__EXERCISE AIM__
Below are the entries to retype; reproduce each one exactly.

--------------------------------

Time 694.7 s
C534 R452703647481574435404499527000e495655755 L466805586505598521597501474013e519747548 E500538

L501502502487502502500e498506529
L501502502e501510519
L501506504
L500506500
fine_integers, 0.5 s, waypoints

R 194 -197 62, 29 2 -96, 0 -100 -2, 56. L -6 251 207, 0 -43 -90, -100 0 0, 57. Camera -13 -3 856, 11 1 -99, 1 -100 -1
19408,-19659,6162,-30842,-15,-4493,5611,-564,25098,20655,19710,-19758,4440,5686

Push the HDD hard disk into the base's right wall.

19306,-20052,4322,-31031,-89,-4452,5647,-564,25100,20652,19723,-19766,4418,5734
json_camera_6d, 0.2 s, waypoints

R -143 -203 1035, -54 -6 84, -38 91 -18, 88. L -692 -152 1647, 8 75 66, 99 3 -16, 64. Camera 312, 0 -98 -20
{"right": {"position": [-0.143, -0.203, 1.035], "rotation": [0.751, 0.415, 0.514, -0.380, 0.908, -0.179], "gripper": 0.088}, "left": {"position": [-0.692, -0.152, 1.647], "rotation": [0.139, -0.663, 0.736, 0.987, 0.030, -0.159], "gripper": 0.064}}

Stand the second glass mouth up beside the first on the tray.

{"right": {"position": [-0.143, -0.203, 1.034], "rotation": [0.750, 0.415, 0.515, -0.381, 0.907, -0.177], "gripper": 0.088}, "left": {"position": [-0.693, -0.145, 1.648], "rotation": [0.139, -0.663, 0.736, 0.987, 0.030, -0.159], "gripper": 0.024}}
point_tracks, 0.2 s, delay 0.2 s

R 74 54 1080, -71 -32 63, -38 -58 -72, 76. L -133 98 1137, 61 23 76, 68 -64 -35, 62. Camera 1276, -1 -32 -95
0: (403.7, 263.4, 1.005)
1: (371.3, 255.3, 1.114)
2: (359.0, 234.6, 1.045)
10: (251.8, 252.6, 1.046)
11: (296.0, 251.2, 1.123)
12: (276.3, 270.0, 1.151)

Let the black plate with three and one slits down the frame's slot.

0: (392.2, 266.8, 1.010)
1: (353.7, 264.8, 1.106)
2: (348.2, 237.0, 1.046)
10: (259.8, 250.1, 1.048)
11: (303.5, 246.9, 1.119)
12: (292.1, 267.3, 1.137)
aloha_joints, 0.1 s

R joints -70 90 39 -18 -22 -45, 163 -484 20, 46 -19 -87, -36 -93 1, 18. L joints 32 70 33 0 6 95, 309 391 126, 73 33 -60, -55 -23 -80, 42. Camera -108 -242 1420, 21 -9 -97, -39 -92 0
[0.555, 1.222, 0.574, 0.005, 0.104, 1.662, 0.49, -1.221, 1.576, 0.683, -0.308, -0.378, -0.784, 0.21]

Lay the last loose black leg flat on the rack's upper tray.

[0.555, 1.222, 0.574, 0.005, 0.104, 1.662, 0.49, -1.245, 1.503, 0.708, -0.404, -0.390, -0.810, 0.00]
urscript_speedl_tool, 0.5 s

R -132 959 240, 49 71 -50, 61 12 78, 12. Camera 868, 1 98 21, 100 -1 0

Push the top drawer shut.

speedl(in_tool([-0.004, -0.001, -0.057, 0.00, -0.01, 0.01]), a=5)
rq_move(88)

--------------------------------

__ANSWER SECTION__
Time 694.7 s
C534 R452703647481574435404499527000e495655755 L466805586505598521597501474013e519747548 E500538

L501502502487502502500e498506529
L501502502e501510519
L501506504
L500506500
fine_integers, 0.5 s, waypoints

R 194 -197 62, 29 2 -96, 0 -100 -2, 56. L -6 251 207, 0 -43 -90, -100 0 0, 57. Camera -13 -3 856, 11 1 -99, 1 -100 -1
19408,-19659,6162,-30842,-15,-4493,5611,-564,25098,20655,19710,-19758,4440,5686

Push the HDD hard disk into the base's right wall.

19306,-20052,4322,-31031,-89,-4452,5647,-564,25100,20652,19723,-19766,4418,5734
json_camera_6d, 0.2 s, waypoints

R -143 -203 1035, -54 -6 84, -38 91 -18, 88. L -692 -152 1647, 8 75 66, 99 3 -16, 64. Camera 312, 0 -98 -20
{"right": {"position": [-0.143, -0.203, 1.035], "rotation": [0.751, 0.415, 0.514, -0.380, 0.908, -0.179], "gripper": 0.088}, "left": {"position": [-0.692, -0.152, 1.647], "rotation": [0.139, -0.663, 0.736, 0.987, 0.030, -0.159], "gripper": 0.064}}

Stand the second glass mouth up beside the first on the tray.

{"right": {"position": [-0.143, -0.203, 1.034], "rotation": [0.750, 0.415, 0.515, -0.381, 0.907, -0.177], "gripper": 0.088}, "left": {"position": [-0.693, -0.145, 1.648], "rotation": [0.139, -0.663, 0.736, 0.987, 0.030, -0.159], "gripper": 0.024}}
point_tracks, 0.2 s, delay 0.2 s

R 74 54 1080, -71 -32 63, -38 -58 -72, 76. L -133 98 1137, 61 23 76, 68 -64 -35, 62. Camera 1276, -1 -32 -95
0: (403.7, 263.4, 1.005)
1: (371.3, 255.3, 1.114)
2: (359.0, 234.6, 1.045)
10: (251.8, 252.6, 1.046)
11: (296.0, 251.2, 1.123)
12: (276.3, 270.0, 1.151)

Let the black plate with three and one slits down the frame's slot.

0: (392.2, 266.8, 1.010)
1: (353.7, 264.8, 1.106)
2: (348.2, 237.0, 1.046)
10: (259.8, 250.1, 1.048)
11: (303.5, 246.9, 1.119)
12: (292.1, 267.3, 1.137)
aloha_joints, 0.1 s

R joints -70 90 39 -18 -22 -45, 163 -484 20, 46 -19 -87, -36 -93 1, 18. L joints 32 70 33 0 6 95, 309 391 126, 73 33 -60, -55 -23 -80, 42. Camera -108 -242 1420, 21 -9 -97, -39 -92 0
[0.555, 1.222, 0.574, 0.005, 0.104, 1.662, 0.49, -1.221, 1.576, 0.683, -0.308, -0.378, -0.784, 0.21]

Lay the last loose black leg flat on the rack's upper tray.

[0.555, 1.222, 0.574, 0.005, 0.104, 1.662, 0.49, -1.245, 1.503, 0.708, -0.404, -0.390, -0.810, 0.00]
urscript_speedl_tool, 0.5 s

R -132 959 240, 49 71 -50, 61 12 78, 12. Camera 868, 1 98 21, 100 -1 0

Push the top drawer shut.

speedl(in_tool([-0.004, -0.001, -0.057, 0.00, -0.01, 0.01]), a=5)
rq_move(88)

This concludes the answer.